Pre-handoff checklist (copy into the tender pack)

  • Every operational device has Line ID, Function, Brand, and Order code.
  • No row uses “TBD” in Brand or Order code on a customer-facing revision.
  • Spare qty or spare-policy notes exist where the design intends reserve.
  • Status vocabulary matches the table above — no ambiguous “OK” / “maybe.”
  • Segment / location is filled enough to join power and topology reviews.
  • Notes ban silent equivalents on locked lines.
  • Power supplies and couplers point to a filled current / topology review where relevant.
  • Commercial columns do not overwrite manufacturer order codes.

From template to Smartanix catalog

Once TBF-9 rows are stable:

  1. Shortlist real SKUs in the Smartanix catalog (filter by category and brand).
  2. Pin locked and preferred lines into one project BOM so partner pricing and stock live next to the same order codes.
  3. Keep “hold” panels and gateways visible in that same list — do not exile them to a private tab.
  4. When lead time or an equivalent is disputed, use contact with the Line ID cited so technical and commercial see one row.

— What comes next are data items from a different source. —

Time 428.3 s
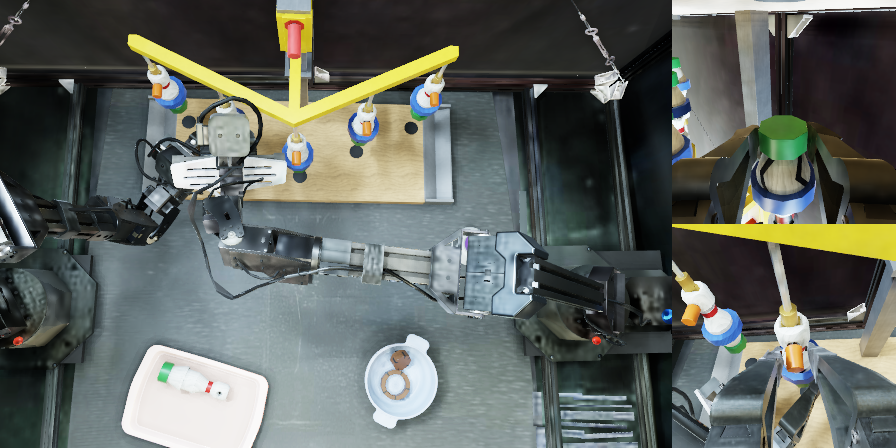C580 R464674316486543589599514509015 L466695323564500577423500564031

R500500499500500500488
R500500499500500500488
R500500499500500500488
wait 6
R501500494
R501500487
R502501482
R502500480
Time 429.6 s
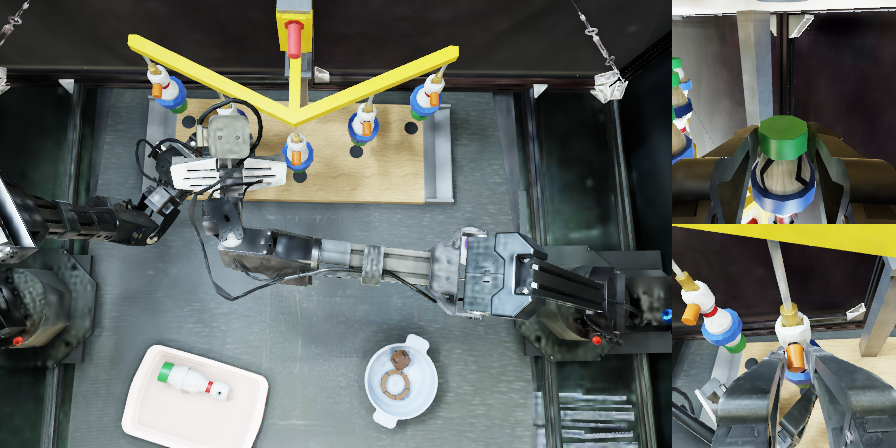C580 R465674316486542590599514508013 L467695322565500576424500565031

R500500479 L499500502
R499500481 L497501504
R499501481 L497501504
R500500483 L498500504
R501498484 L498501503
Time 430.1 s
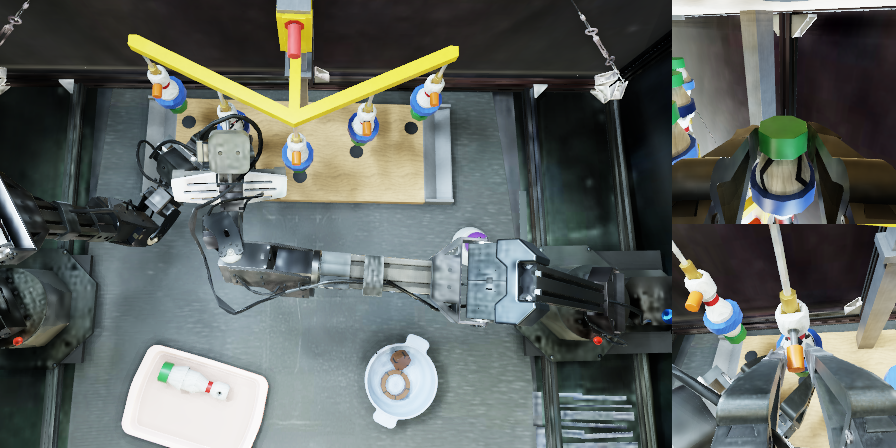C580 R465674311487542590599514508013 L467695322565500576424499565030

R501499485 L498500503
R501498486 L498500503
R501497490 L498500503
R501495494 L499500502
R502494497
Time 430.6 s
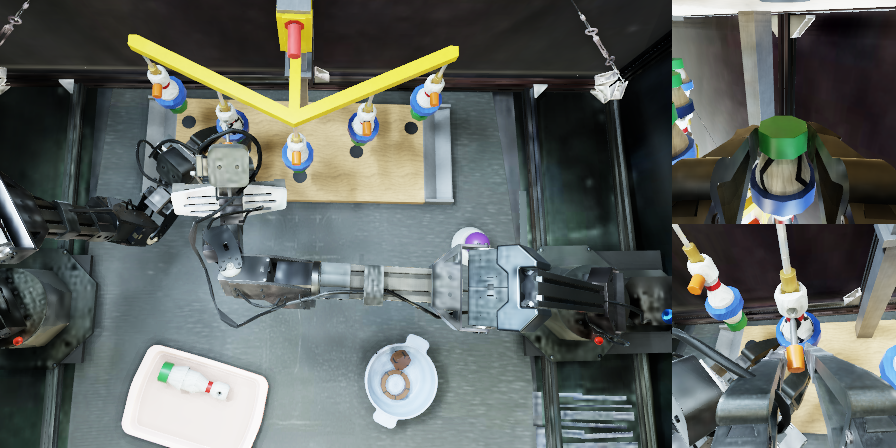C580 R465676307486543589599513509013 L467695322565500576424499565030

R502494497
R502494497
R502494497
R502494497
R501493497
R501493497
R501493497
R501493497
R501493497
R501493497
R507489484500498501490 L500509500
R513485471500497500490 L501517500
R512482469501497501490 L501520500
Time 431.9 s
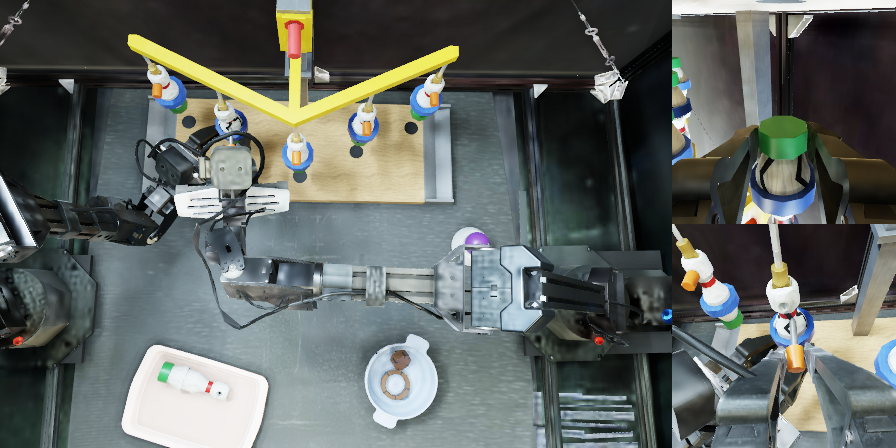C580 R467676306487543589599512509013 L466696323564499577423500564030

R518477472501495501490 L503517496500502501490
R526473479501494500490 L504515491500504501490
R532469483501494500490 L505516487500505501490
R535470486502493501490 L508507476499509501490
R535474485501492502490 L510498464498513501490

Related internal reading: multi-brand project BOM workflow · KNX power budget worksheet · actuator buying guide.

Frequently asked questions

Is a manufacturer part number enough for a multi-brand KNX tender BOM?

No. Treat brand and order code as a pair, and keep function + status on the same row. A part number without brand context invites wrong-equivalent swaps; a brand without the exact order code leaves purchasing guessing which secure or firmware variant to order.

Where should spare actuators and panels live in the BOM?

As their own quantities on the same order code (Spare qty), or as separate spare-policy rows — never only in a chat thread or a disposable “optional” tab. If purchasing cannot see spare next to the operational line, spare will not survive award.

How does this template differ from using Smartanix as the project workspace?

This template defines the columns every tender spreadsheet or export must carry. The companion workflow guide covers how to keep that list as one living BOM inside a catalog workspace. Use both: fields first, then one system of record until goods are purchased.